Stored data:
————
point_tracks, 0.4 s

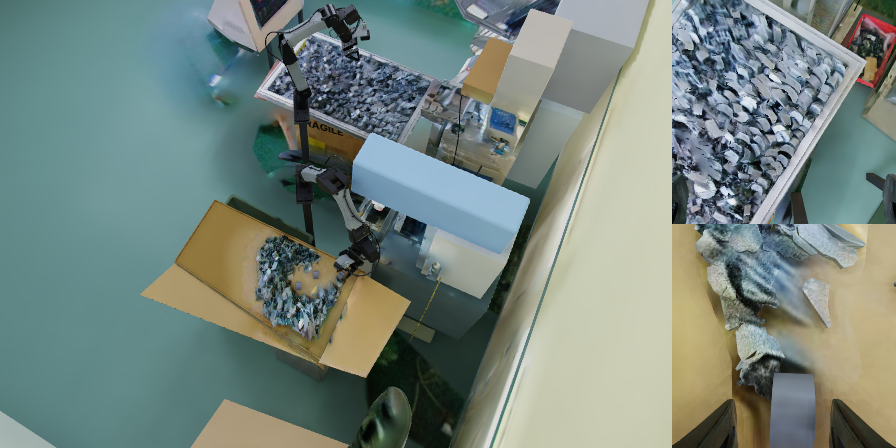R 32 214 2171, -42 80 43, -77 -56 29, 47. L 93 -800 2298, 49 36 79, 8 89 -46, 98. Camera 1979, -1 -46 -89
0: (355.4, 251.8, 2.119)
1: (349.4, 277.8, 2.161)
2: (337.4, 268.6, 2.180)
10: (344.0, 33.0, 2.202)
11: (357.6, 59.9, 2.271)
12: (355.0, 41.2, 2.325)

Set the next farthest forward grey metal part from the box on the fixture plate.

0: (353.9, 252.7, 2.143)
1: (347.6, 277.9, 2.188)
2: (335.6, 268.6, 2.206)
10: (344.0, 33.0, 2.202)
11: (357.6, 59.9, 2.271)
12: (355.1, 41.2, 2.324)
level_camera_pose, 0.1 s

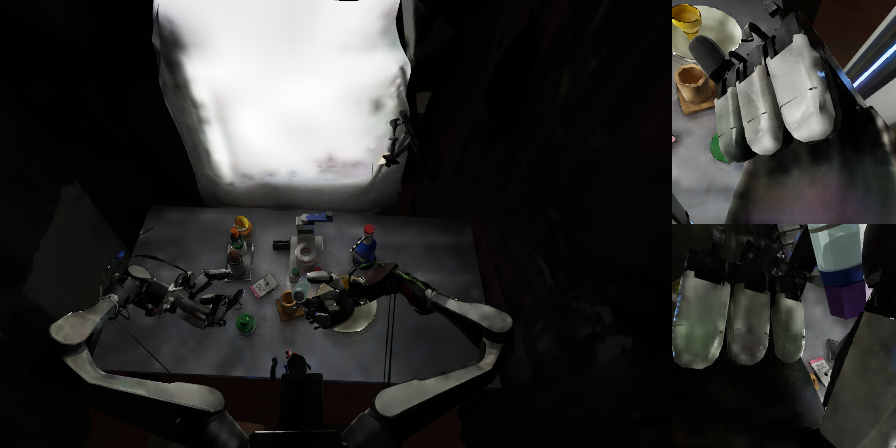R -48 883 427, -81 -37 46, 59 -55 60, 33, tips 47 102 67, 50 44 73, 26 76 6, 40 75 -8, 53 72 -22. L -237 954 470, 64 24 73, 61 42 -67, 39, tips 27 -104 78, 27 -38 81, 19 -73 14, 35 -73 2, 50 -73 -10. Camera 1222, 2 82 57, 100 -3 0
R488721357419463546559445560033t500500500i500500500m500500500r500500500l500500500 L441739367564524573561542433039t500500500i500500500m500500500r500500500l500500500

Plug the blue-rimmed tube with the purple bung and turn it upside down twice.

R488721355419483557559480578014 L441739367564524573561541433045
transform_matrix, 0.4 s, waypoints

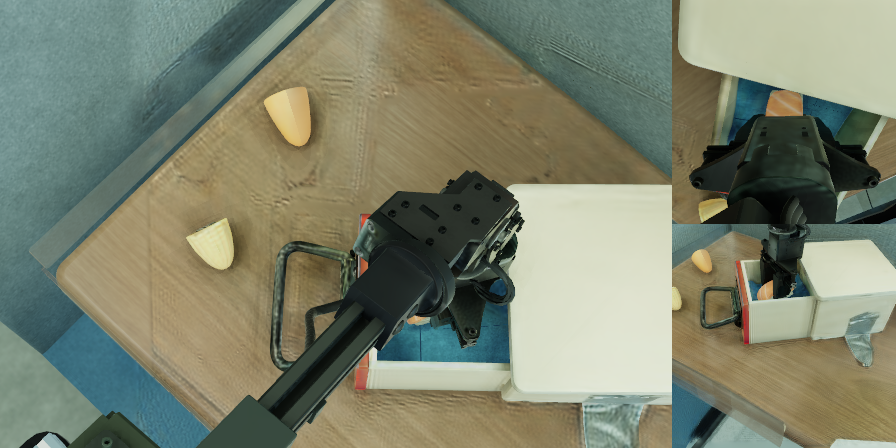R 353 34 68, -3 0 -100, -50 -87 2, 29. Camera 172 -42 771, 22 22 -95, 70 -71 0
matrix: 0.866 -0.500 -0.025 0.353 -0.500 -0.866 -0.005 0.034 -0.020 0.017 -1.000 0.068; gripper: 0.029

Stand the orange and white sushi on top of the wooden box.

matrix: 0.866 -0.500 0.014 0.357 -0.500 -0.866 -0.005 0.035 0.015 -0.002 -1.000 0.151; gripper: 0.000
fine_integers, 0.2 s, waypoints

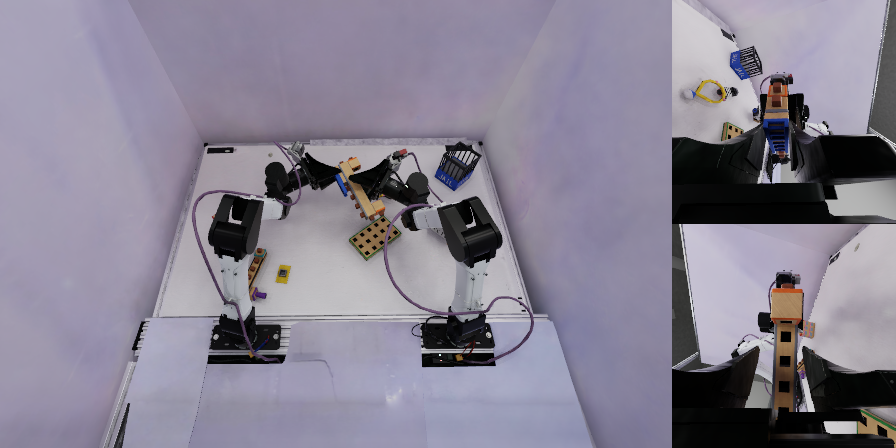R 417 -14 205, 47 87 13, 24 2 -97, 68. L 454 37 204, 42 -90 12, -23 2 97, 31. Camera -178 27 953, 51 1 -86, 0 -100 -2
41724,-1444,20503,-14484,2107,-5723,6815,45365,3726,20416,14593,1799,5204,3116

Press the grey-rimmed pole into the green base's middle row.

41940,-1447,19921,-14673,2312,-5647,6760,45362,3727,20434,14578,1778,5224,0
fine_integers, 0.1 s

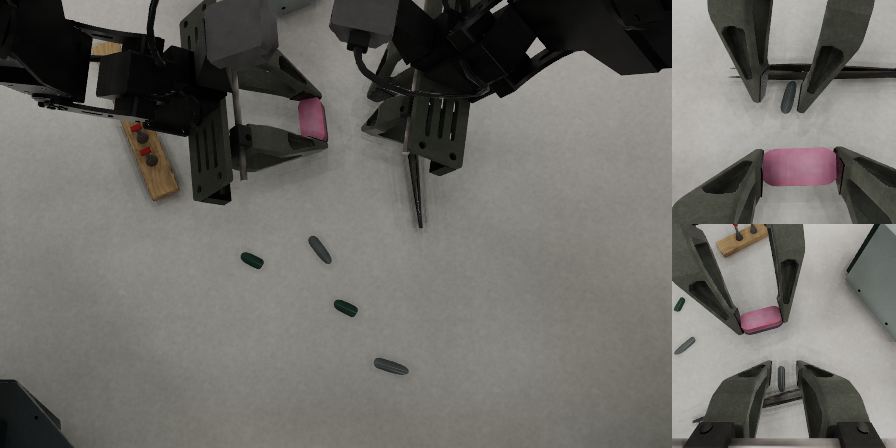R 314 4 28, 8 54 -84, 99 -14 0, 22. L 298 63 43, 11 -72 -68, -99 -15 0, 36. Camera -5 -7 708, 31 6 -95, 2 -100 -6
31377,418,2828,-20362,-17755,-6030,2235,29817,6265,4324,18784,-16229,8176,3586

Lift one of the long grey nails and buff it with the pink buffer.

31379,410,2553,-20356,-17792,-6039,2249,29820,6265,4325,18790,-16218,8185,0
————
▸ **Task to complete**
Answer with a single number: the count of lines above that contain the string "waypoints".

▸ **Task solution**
2